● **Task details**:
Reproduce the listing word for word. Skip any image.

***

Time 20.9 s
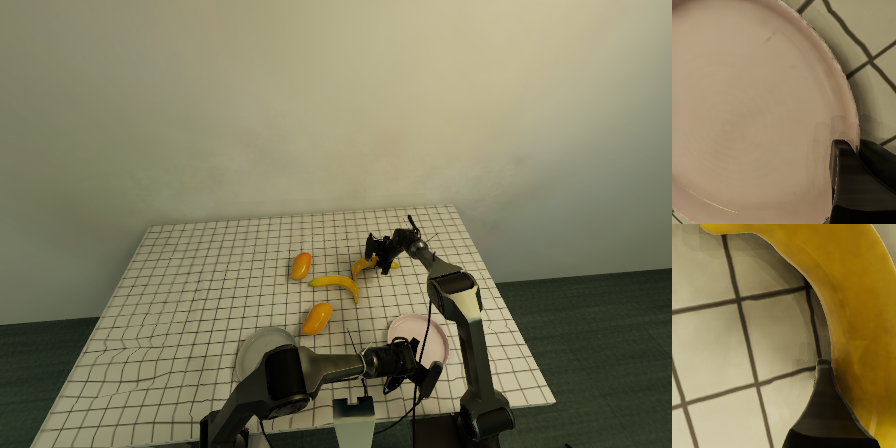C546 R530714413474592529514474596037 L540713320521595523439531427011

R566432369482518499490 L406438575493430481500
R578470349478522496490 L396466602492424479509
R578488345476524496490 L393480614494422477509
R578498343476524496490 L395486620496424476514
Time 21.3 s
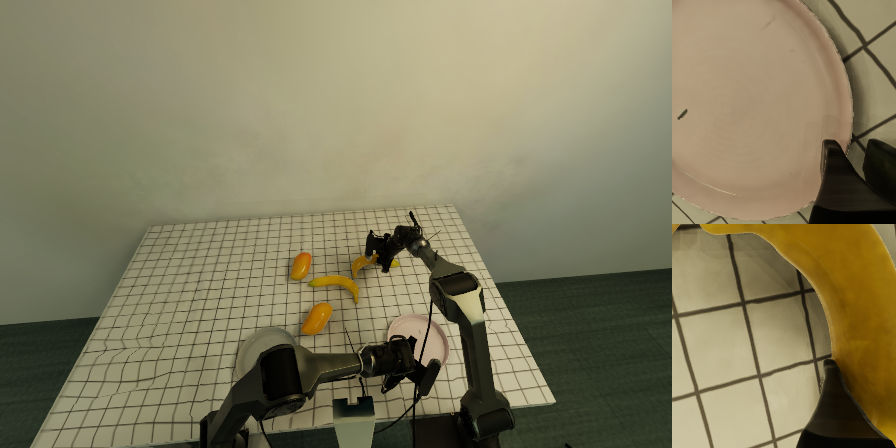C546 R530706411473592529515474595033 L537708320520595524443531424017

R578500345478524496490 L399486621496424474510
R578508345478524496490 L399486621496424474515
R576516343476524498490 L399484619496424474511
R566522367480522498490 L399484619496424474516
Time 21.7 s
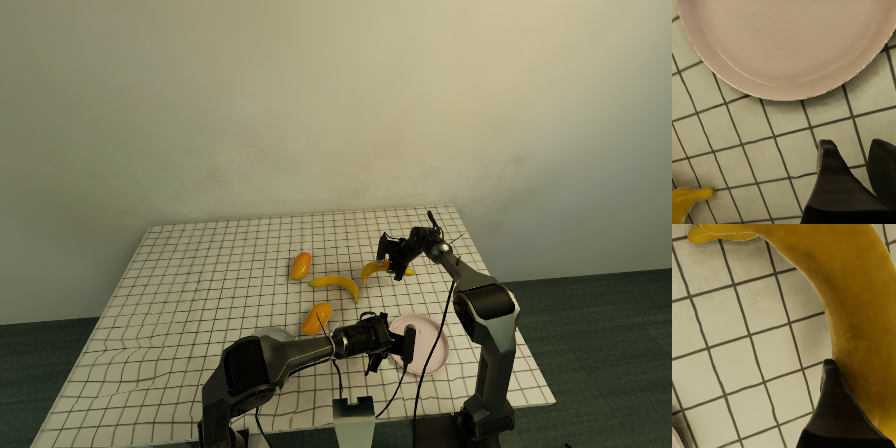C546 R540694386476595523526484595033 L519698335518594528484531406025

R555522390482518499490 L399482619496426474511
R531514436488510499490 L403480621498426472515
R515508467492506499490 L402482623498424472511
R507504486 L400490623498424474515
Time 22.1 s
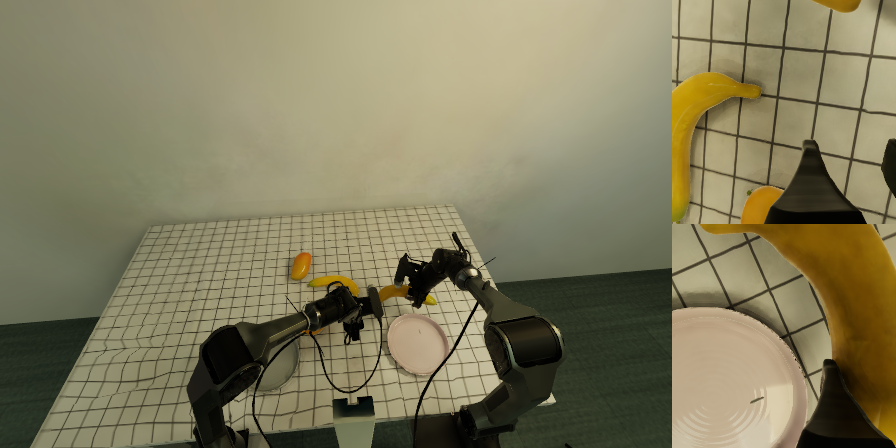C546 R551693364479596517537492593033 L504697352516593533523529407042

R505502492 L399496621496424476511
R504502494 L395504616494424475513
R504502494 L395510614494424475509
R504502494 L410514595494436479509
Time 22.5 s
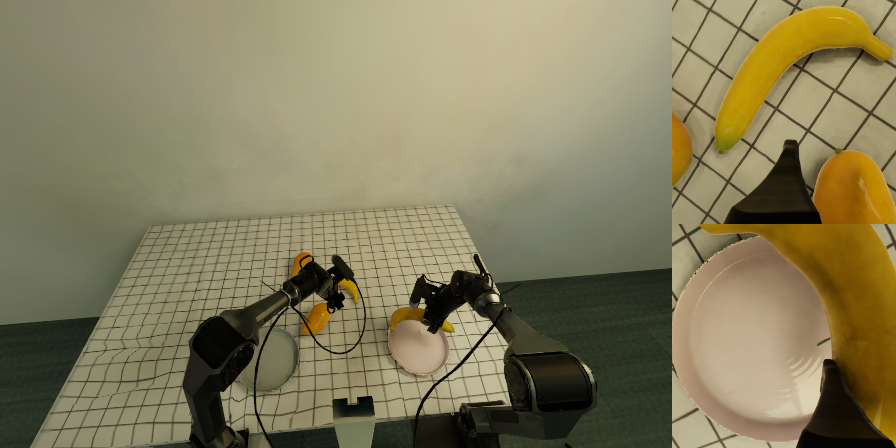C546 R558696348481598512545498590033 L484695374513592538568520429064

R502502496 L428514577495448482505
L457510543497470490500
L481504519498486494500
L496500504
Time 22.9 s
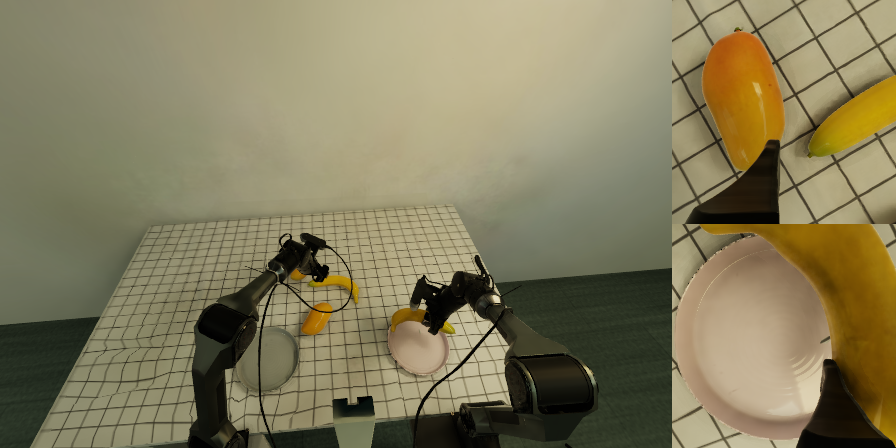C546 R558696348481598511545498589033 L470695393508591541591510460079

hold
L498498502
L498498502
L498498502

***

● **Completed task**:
Time 20.9 s
C546 R530714413474592529514474596037 L540713320521595523439531427011

R566432369482518499490 L406438575493430481500
R578470349478522496490 L396466602492424479509
R578488345476524496490 L393480614494422477509
R578498343476524496490 L395486620496424476514
Time 21.3 s
C546 R530706411473592529515474595033 L537708320520595524443531424017

R578500345478524496490 L399486621496424474510
R578508345478524496490 L399486621496424474515
R576516343476524498490 L399484619496424474511
R566522367480522498490 L399484619496424474516
Time 21.7 s
C546 R540694386476595523526484595033 L519698335518594528484531406025

R555522390482518499490 L399482619496426474511
R531514436488510499490 L403480621498426472515
R515508467492506499490 L402482623498424472511
R507504486 L400490623498424474515
Time 22.1 s
C546 R551693364479596517537492593033 L504697352516593533523529407042

R505502492 L399496621496424476511
R504502494 L395504616494424475513
R504502494 L395510614494424475509
R504502494 L410514595494436479509
Time 22.5 s
C546 R558696348481598512545498590033 L484695374513592538568520429064

R502502496 L428514577495448482505
L457510543497470490500
L481504519498486494500
L496500504
Time 22.9 s
C546 R558696348481598511545498589033 L470695393508591541591510460079

hold
L498498502
L498498502
L498498502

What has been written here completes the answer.